While looking at how this code is (and can be) tested, I made a discovery that I hope to bring to many other projects in the future.
Taking a step back, there are a few broad questions to think about in terms of testing and logging:
- Ignoring logging, does the code do everything it is supposed to?
- Are the correct things logged when they should be?
- Does the code do everything it should when there are no loggers registered?
- Does the code do everything it should when there are one or more loggers registered?
- Are we sure that any exceptions in the code are not logged and ignored?
- How does logging code affect the code coverage of tests?
I started thinking about this only when having to deal with a "weird" bug that meant functionality appeared to be working, but the lack of a logger meant a code path failed silently as it was configured to quietly log the exception and then do nothing. :(
My solution: add a wrapper around all tests so that they're run multiple times, with different test-specific loggers attached.
- One test execution had no loggers attached. (To find code that was unexpectedly dependent upon always having at least one logger.)
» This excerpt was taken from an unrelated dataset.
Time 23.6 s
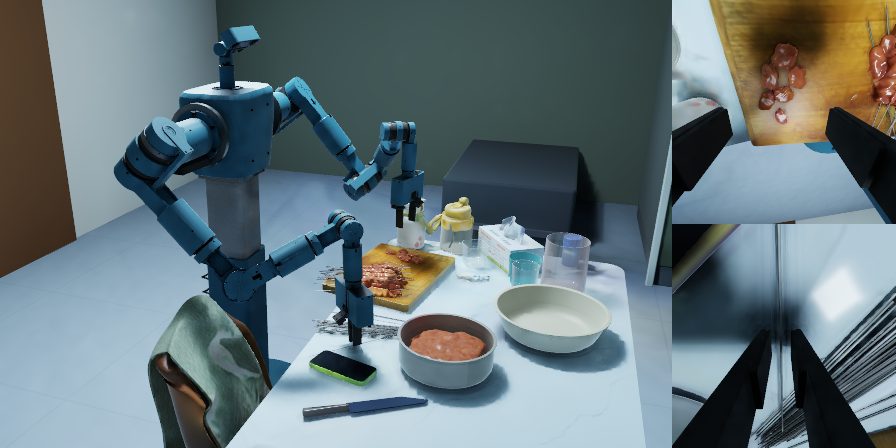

- One test execution with a logger that listened at all levels but did nothing. (To verify that the presence of a logger had no impact on correct functionality and to ensure that all logging code paths were followed.)
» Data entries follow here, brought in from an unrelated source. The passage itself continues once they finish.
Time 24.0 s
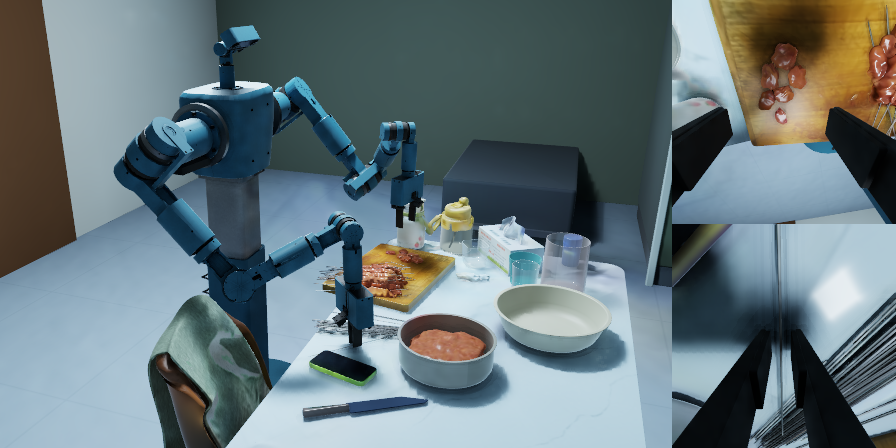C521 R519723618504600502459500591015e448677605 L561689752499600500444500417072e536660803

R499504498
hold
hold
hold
- One test execution with a logger that would cause the test to fail if an error or exception was logged. (Because we shouldn't log errors as part of normal execution.)
This was all on code that ran hundreds of tests in a couple of seconds.
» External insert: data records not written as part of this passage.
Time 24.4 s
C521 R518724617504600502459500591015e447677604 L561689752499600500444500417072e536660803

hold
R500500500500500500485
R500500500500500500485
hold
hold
The impact of running multiple times was negligible.
The fact the total number of tests went up considerably was nice. (It also helped people reluctant to write tests feel good as every test they did write was now counted as three, so they felt more productive.)
This gave us more realistic code coverage reports, as the logging paths were now included in the coverage. (Previously, logging code wasn't--mostly--covered, making it harder to identify areas with particularly low coverage.)
Tests for logic, specifically about the loggers or reliant on specific logging behaviour, were put in classes that were excluded from the above.
Adding those different test scenarios found more issues than the one that led me to the original investigation.
I'll definitely do this again.
It's also good to have all these different test and logging combinations configured early in development. Hopefully, by the time you think development is finished, there shouldn't be any exceptions being thrown. It is hard to verify that nothing bad happens when an exception is thrown (and logged). You don't want the handling (logging) of an exception to cause another exception and end up in an infinite loop. These things can be hard to check for, but I've found that having all the different logging combinations available (without me really having to think about them) has made it possible to catch some logging issues I might otherwise have missed.